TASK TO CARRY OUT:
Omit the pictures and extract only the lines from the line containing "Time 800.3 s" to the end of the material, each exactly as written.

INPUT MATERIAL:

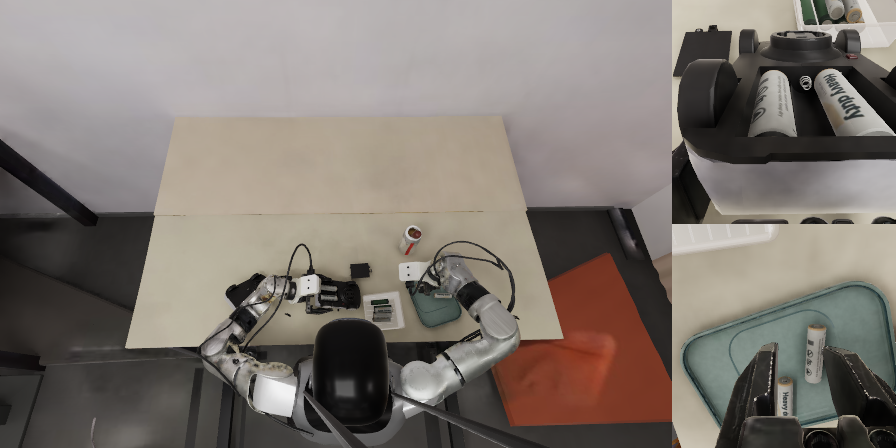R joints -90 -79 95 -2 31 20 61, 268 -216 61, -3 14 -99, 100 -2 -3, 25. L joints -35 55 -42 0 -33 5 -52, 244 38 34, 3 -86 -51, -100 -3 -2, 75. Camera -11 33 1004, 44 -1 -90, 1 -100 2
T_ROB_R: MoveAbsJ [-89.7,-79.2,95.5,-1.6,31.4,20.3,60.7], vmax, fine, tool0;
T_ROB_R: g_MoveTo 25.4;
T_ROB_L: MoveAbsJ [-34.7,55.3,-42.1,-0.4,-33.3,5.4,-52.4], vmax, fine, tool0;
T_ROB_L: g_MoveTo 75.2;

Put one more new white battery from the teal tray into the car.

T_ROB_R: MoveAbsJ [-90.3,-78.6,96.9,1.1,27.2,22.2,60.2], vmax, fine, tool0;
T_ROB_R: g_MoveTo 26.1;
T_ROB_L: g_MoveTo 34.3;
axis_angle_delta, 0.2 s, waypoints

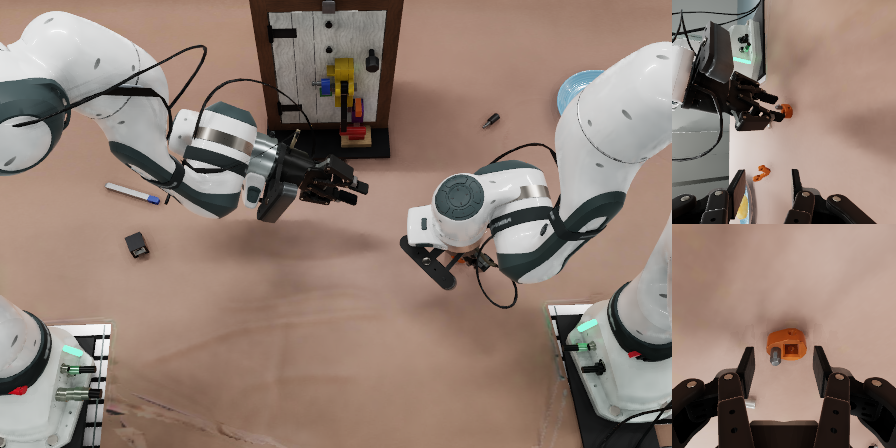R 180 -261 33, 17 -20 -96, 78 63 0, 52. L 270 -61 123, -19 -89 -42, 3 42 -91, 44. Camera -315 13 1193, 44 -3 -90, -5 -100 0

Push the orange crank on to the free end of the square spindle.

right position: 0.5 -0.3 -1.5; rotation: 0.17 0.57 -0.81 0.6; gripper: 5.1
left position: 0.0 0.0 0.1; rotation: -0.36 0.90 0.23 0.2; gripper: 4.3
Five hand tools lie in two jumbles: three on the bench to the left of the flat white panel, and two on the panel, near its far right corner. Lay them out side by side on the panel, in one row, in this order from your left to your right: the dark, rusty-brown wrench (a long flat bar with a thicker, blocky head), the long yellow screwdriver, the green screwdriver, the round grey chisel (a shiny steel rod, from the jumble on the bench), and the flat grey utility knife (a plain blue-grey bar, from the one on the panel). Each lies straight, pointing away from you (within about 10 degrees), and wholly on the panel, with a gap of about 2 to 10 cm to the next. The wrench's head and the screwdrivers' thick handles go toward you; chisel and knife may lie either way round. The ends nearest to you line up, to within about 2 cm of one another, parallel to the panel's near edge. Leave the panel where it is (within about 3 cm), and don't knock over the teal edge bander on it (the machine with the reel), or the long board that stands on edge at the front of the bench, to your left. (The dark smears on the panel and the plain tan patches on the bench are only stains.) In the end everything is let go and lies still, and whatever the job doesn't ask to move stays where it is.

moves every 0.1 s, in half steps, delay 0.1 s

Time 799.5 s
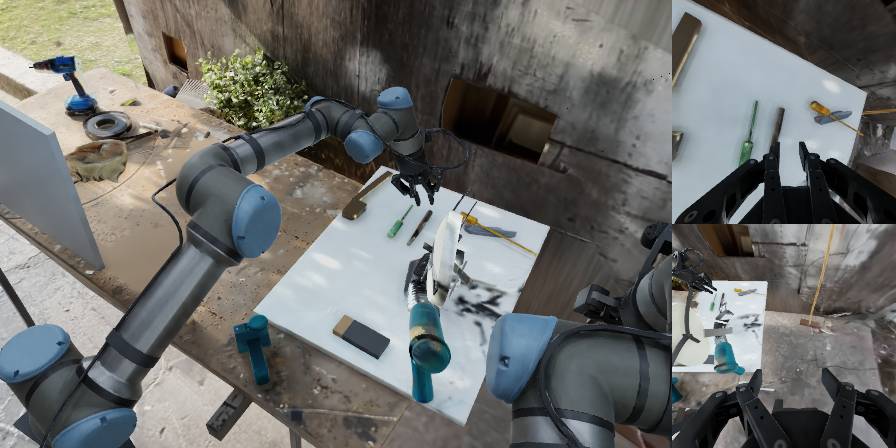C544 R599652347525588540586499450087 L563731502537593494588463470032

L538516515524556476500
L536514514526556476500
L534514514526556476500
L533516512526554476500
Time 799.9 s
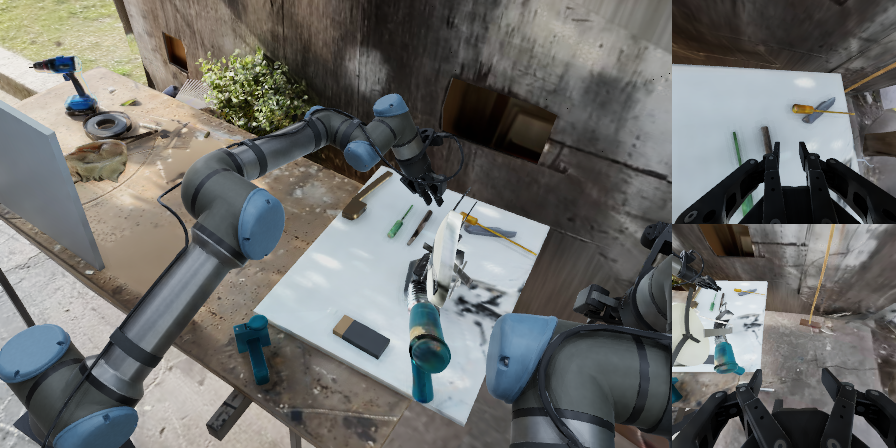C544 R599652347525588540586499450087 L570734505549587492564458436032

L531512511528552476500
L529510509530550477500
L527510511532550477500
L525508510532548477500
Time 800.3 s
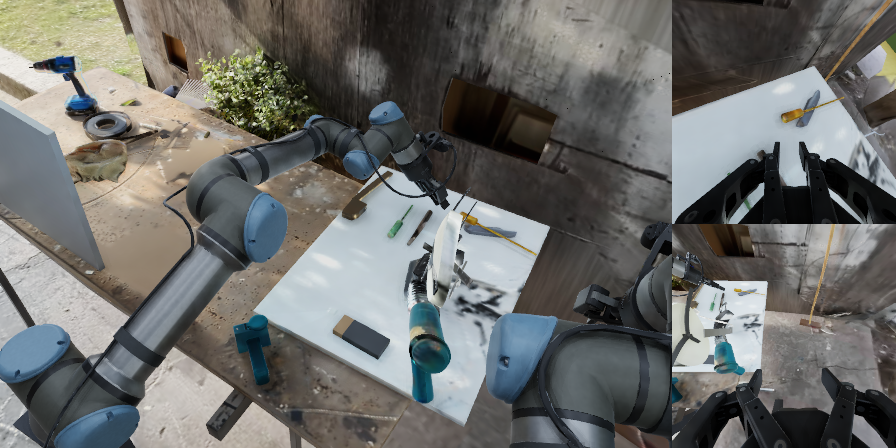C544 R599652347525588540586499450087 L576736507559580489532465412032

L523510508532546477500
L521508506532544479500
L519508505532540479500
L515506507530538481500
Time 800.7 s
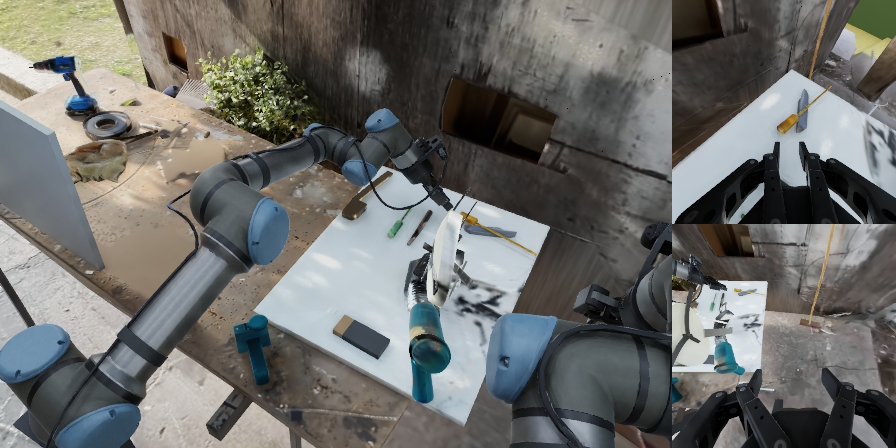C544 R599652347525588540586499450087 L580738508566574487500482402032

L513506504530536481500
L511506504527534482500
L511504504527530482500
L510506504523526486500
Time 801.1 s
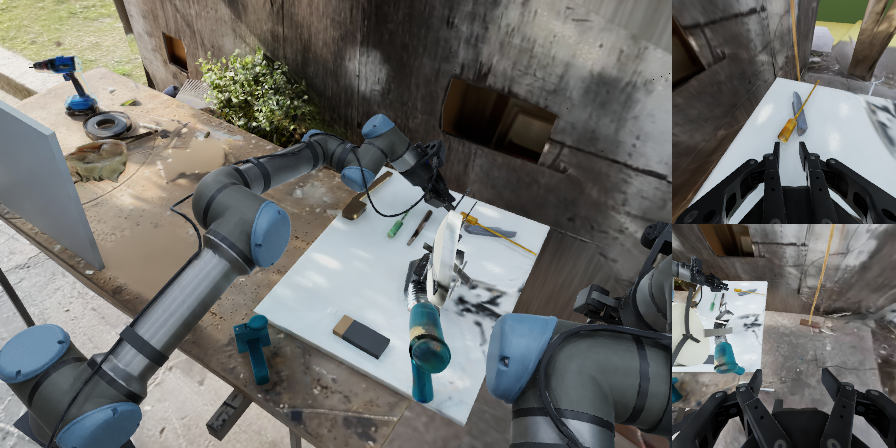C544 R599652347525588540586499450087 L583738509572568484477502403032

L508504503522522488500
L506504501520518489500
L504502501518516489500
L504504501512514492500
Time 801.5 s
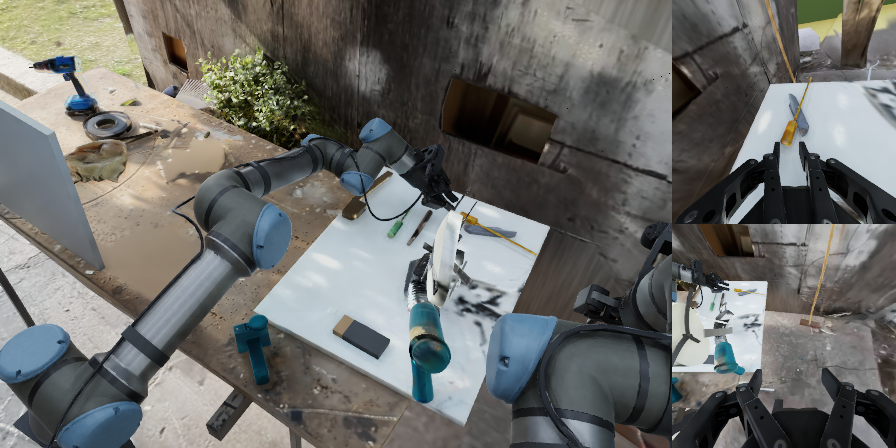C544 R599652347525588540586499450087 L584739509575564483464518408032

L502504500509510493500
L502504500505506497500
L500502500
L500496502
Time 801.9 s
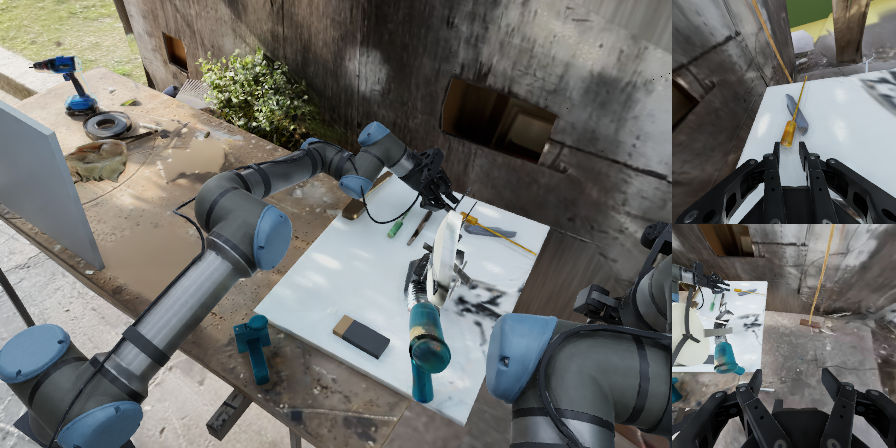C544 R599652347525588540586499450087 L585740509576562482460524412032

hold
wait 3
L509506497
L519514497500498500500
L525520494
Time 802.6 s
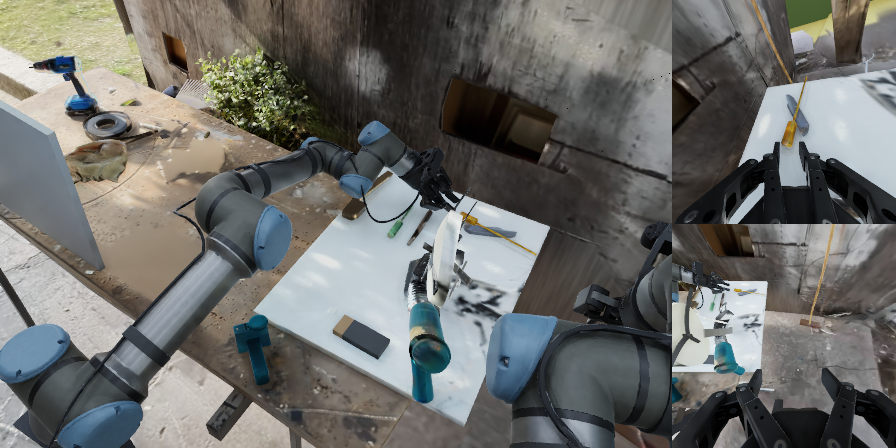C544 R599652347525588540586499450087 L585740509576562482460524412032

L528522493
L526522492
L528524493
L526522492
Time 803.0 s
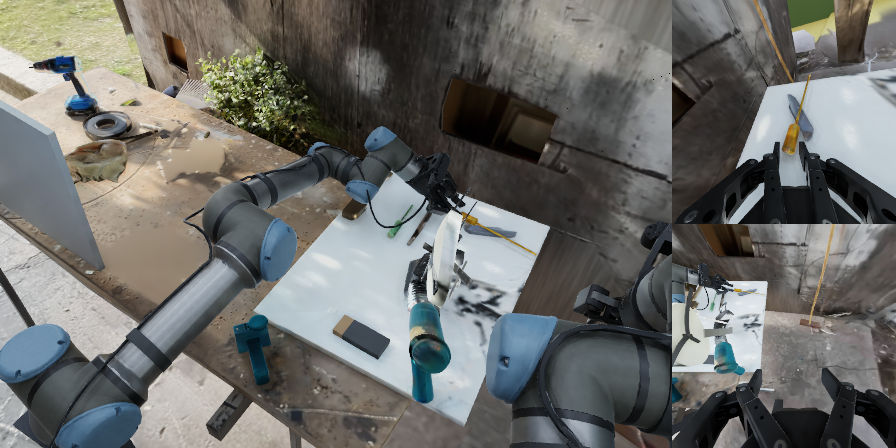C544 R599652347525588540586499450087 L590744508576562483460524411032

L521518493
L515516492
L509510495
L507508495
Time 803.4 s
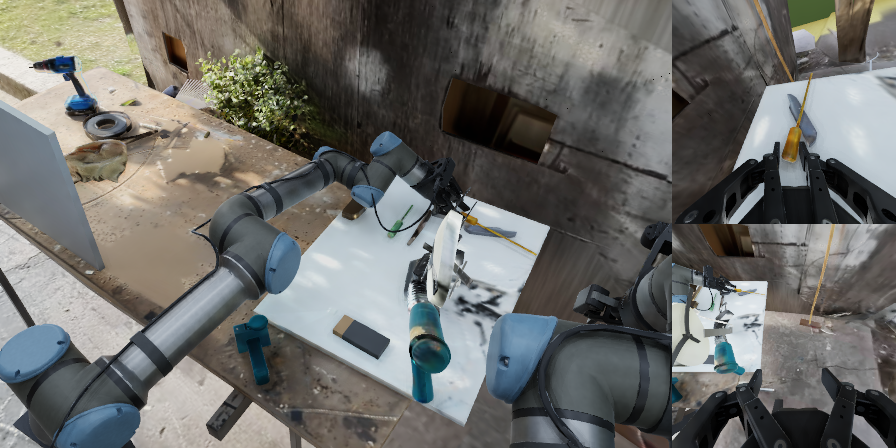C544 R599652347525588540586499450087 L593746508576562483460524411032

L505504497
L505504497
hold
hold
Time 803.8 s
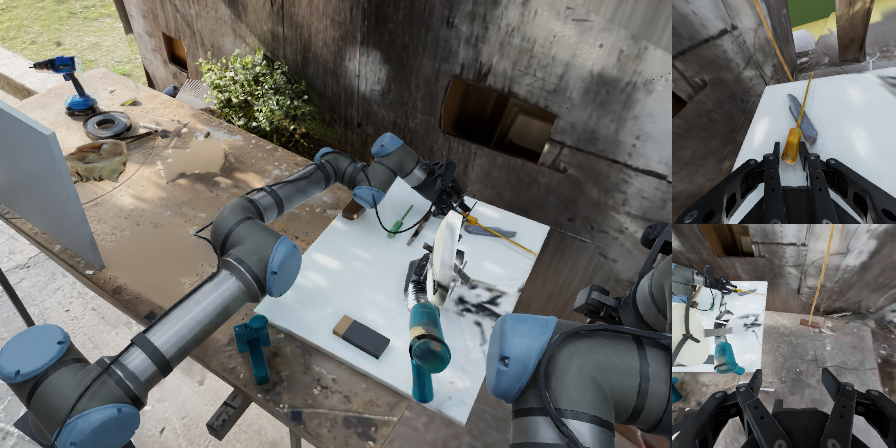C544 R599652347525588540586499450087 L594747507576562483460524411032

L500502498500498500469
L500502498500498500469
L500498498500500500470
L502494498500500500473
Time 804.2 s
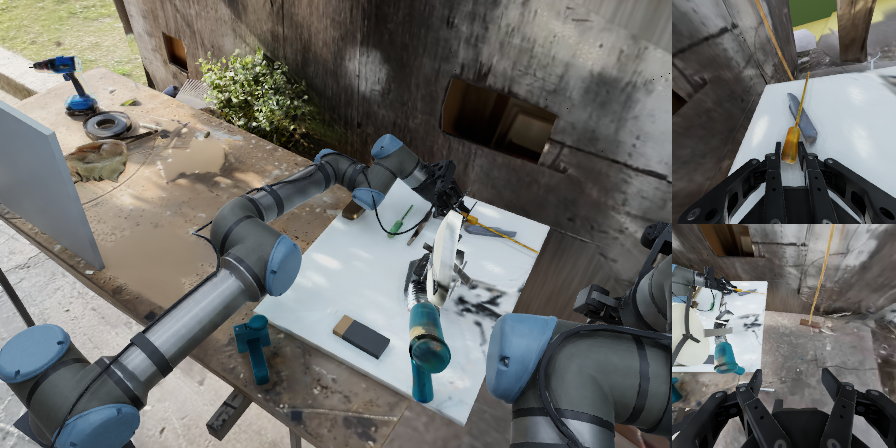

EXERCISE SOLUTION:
Time 800.3 s
C544 R599652347525588540586499450087 L576736507559580489532465412032

L523510508532546477500
L521508506532544479500
L519508505532540479500
L515506507530538481500
Time 800.7 s
C544 R599652347525588540586499450087 L580738508566574487500482402032

L513506504530536481500
L511506504527534482500
L511504504527530482500
L510506504523526486500
Time 801.1 s
C544 R599652347525588540586499450087 L583738509572568484477502403032

L508504503522522488500
L506504501520518489500
L504502501518516489500
L504504501512514492500
Time 801.5 s
C544 R599652347525588540586499450087 L584739509575564483464518408032

L502504500509510493500
L502504500505506497500
L500502500
L500496502
Time 801.9 s
C544 R599652347525588540586499450087 L585740509576562482460524412032

hold
wait 3
L509506497
L519514497500498500500
L525520494
Time 802.6 s
C544 R599652347525588540586499450087 L585740509576562482460524412032

L528522493
L526522492
L528524493
L526522492
Time 803.0 s
C544 R599652347525588540586499450087 L590744508576562483460524411032

L521518493
L515516492
L509510495
L507508495
Time 803.4 s
C544 R599652347525588540586499450087 L593746508576562483460524411032

L505504497
L505504497
hold
hold
Time 803.8 s
C544 R599652347525588540586499450087 L594747507576562483460524411032

L500502498500498500469
L500502498500498500469
L500498498500500500470
L502494498500500500473
Time 804.2 s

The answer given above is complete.